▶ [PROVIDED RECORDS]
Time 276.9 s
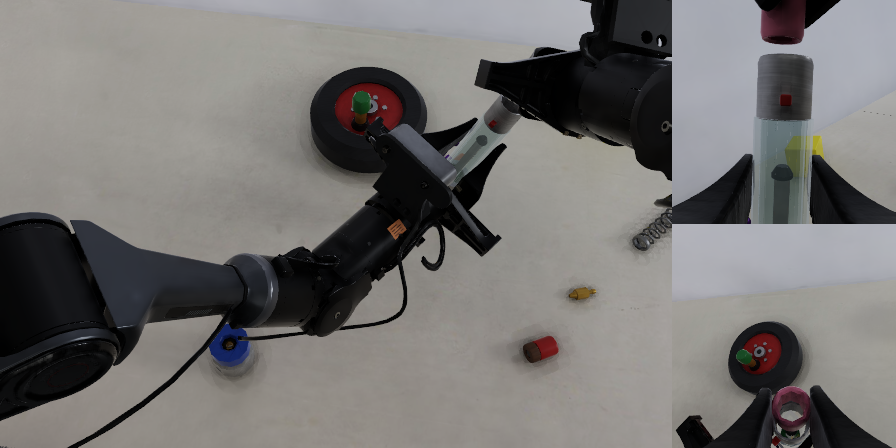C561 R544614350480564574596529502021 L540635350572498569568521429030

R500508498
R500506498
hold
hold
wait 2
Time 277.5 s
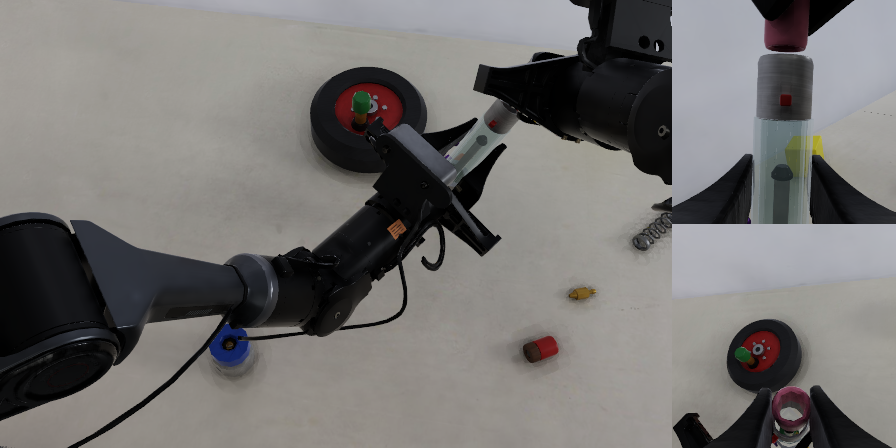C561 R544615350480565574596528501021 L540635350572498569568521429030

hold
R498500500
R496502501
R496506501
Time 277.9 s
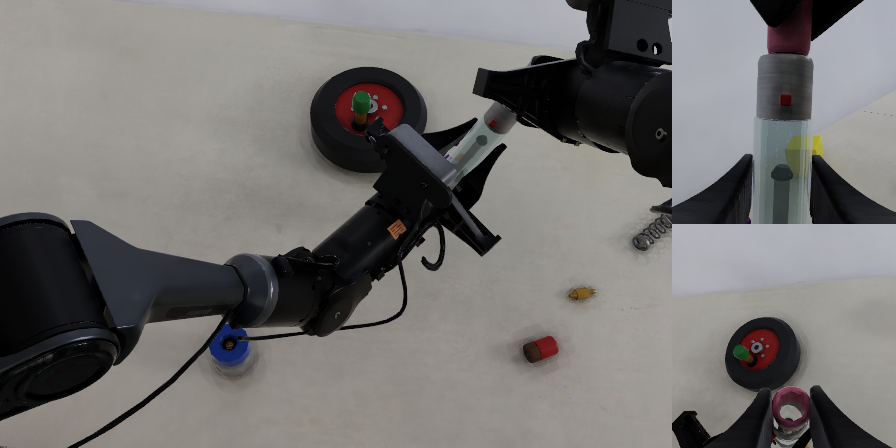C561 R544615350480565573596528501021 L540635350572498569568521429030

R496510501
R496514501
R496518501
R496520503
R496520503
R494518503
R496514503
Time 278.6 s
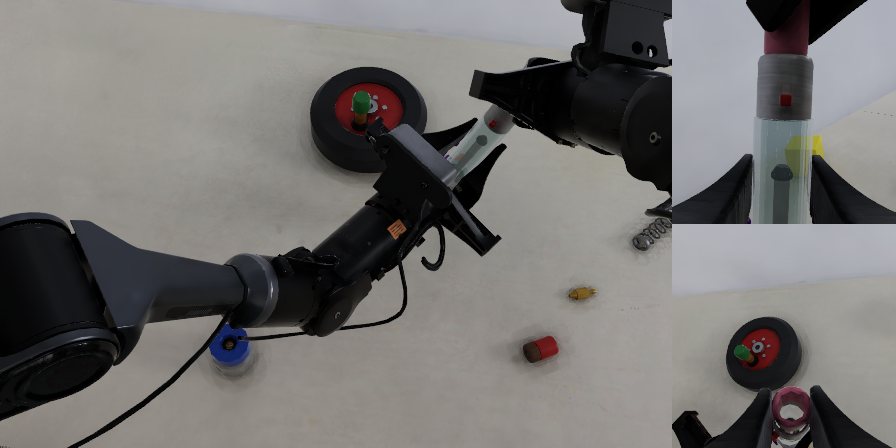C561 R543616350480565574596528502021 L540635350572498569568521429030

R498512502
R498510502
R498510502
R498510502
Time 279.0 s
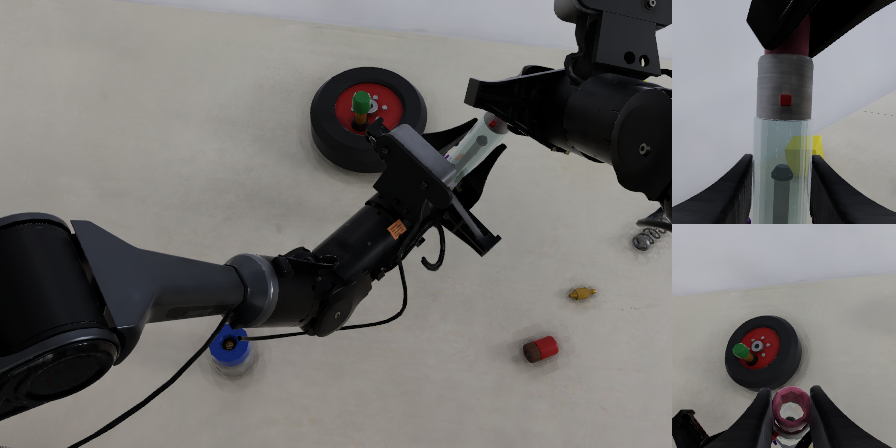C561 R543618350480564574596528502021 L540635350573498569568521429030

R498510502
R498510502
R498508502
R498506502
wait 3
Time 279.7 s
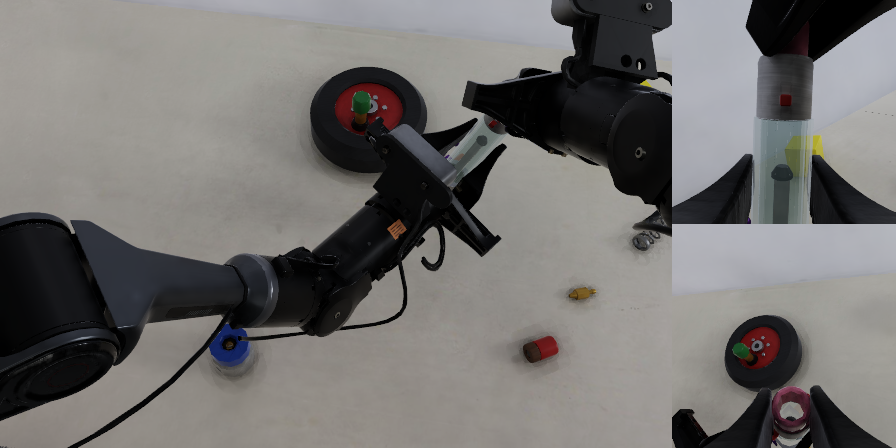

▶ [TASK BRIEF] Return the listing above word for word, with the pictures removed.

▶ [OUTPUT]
Time 276.9 s
C561 R544614350480564574596529502021 L540635350572498569568521429030

R500508498
R500506498
hold
hold
wait 2
Time 277.5 s
C561 R544615350480565574596528501021 L540635350572498569568521429030

hold
R498500500
R496502501
R496506501
Time 277.9 s
C561 R544615350480565573596528501021 L540635350572498569568521429030

R496510501
R496514501
R496518501
R496520503
R496520503
R494518503
R496514503
Time 278.6 s
C561 R543616350480565574596528502021 L540635350572498569568521429030

R498512502
R498510502
R498510502
R498510502
Time 279.0 s
C561 R543618350480564574596528502021 L540635350573498569568521429030

R498510502
R498510502
R498508502
R498506502
wait 3
Time 279.7 s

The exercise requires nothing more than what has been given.